Depuis qu’elle fréquente le juge Didier, Aya espère pouvoir se venger du prof de fac qui a tenté de la violer. De son coté, après avoir dilapidé les millions de son père dans des projets caritatifs, Moussa se retrouve en prison. Il y rencontre Grégoire, détenu pour avoir détourné l’argent de ses fidèles en se faisant passer pour un prêcheur. Albert, lui, ne parvient toujours pas à assumer son homosexualité et il s’apprête à épouser une mégère pour ne pas froisser ses parents. A Paris, Innocent découvre la difficile condition des sans papiers mais peut toujours compter sur l’amitié de Sébastien. On retrouve aussi dans ce sixième tome Bintou, Adjoua, Gervais, Fanta, Hervé, Mamadou et tous ceux qui animent depuis cinq ans cette incomparable saga.
Récit choral, feuilleton digne des meilleures séries télé, Aya de Yopougon se déroule en Côte d’Ivoire dans les années 70 et raconte la vie de quelques habitants de Yopougon, un quartier populaire d’Abidjan. Aya en est l’héroïne principale autour de laquelle gravitent de nombreux personnages, tous de tempéraments très différents. Chaque tome est un enchaînement de scènes indépendantes qui parfois se croisent où se chevauchent. Il faut s’accrocher au début pour reconnaître et suivre tous les protagonistes, mais une fois que la mécanique est en place et que l’on a assimilé les différentes intrigues, c’est un vrai régal.
Graphiquement, la construction est depuis le début aussi simple qu’efficace. Le système du gaufrier avec six cases par planche peut paraître monotone mais il permet de maintenir un bon rythme de narration. Par ailleurs, la plupart des scènes se distinguent l’une de l’autre par un code couleur différent. Le Yopougon de Clément Oubrerie est coloré et très fidèle à la réalité. Il faut dire que le dessinateur s’est rendu sur place et est revenu avec plus de 5000 photos. De quoi varier les décors en respectant au maximum l’ambiance typique du quartier. Mettre en images un tel récit est une gageure. Aya, ce n’est que du dialogue, quasiment sans action. D’où une vraie difficulté pour être inventif dans la mise en scène. Mais la fluidité qui découle des six volumes est la preuve que Clément Oubrerie a su relever le défi haut la main.

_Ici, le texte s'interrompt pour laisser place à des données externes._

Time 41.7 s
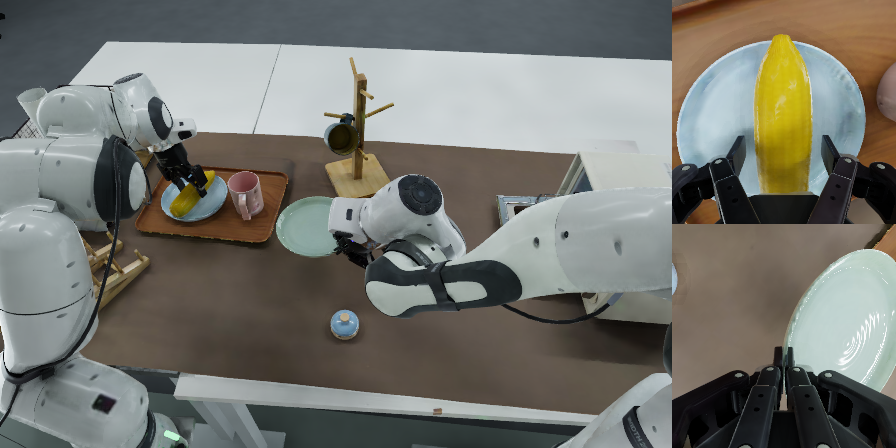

Autre point qui donne à la série un charme incomparable, la richesse de la langue utilisée par les ivoiriens, un mélange de français et de dialectes africains. Le nouchi (nom de ce langage de la rue inventé par les jeunes) est tout simplement savoureux et très facilement compréhensible grâce au lexique se trouvant en fin d’ouvrage. Et que dire des joutes verbales présentes tout au long de chaque album. Marguerite Abouet le reconnaît, « c’est un sport national là-bas, notamment dans la gestion des conflits de tous les jours. On n’en vient jamais aux mains comme en France, mais les piques volent très haut et très fort. Les habitants ont énormément de sens de la répartie. »
Il faut le reconnaître, l’Afrique d’Aya fait plaisir à voir. Loin des guerres, des famines et du Sida (n’oublions pas que l’action se déroule dans les années 70), les auteurs montrent le coté vivant, les réalités quotidiennes de ce magnifique continent. Et Dieu sait que ce parti pris positif leur a été reproché. Un journaliste a notamment écrit que Marguerite Abouet jouait à l’autruche en niant les problèmes de l’Afrique. Mais Aya est finalement une histoire universelle qui pourrait se passer n’importe où, et c’est très bien ainsi.

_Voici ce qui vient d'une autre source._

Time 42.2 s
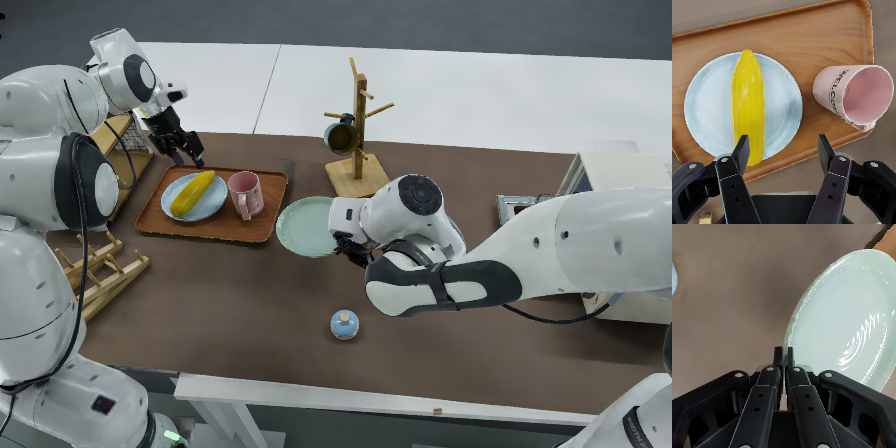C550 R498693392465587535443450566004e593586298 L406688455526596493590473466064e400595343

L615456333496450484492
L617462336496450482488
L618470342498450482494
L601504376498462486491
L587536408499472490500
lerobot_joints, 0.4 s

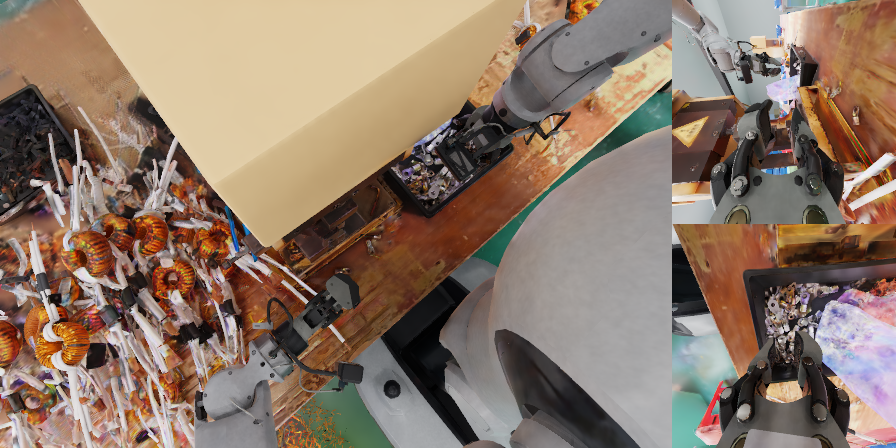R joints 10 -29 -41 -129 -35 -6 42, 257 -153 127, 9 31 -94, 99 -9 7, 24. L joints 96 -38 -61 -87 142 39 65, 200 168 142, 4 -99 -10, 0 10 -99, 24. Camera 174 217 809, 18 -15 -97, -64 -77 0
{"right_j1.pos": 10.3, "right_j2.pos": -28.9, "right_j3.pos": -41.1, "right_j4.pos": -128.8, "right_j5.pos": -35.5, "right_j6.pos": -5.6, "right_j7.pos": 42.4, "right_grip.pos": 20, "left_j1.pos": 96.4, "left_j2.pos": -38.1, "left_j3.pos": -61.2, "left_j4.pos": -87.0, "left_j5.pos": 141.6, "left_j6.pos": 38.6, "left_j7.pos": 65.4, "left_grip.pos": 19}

Avec se sixième tome, on quitte Yopougon et tous ces personnages haut en couleur pour la dernière fois avec un pincement au cœur. Un feuilleton qui s’est étalé sur plus de 700 pages en gardant le même niveau de qualité, voila qui est rare. Finalement, Aya, c’est un peu comme ce pot de confiture dans lequel on trempe un doigt juste pour goûter et que l’on finit par boulotter en entier parce qu’il n’y a rien à faire, c’est trop bon et on ne peut plus s’arrêter ! Alors attention à vous si vous jetez un œil à cette série, vous risquez de vous engager dans une délicieuse aventure au long cours.

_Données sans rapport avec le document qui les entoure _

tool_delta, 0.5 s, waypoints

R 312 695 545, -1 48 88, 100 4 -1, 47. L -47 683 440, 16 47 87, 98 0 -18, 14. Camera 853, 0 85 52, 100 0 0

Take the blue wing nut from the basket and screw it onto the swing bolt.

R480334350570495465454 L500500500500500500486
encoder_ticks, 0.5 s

Aya de Yopougon T6, de Marguerite Abouet et Clément Oubrerie, Gallimard, 2010. 112 pages. 17 euros.
L’info en plus : Au départ, Aya devait être une série pour la jeunesse racontant l’enfance de Marguerite Abouet à Yopougon. Mais devant le refus des éditeurs, les deux auteurs ont revu leur copie pour proposer un projet plus adulte. Le succès de la série a depuis permis a Marguerite de mener à bien sa première idée en publiant au mois de juin 2010 un album pour les plus jeunes intitulé Akissi, l’histoire d’une petite fille effrontée et dégourdie qui se mêle de tout dans son quartier et fait tout comme les garçons.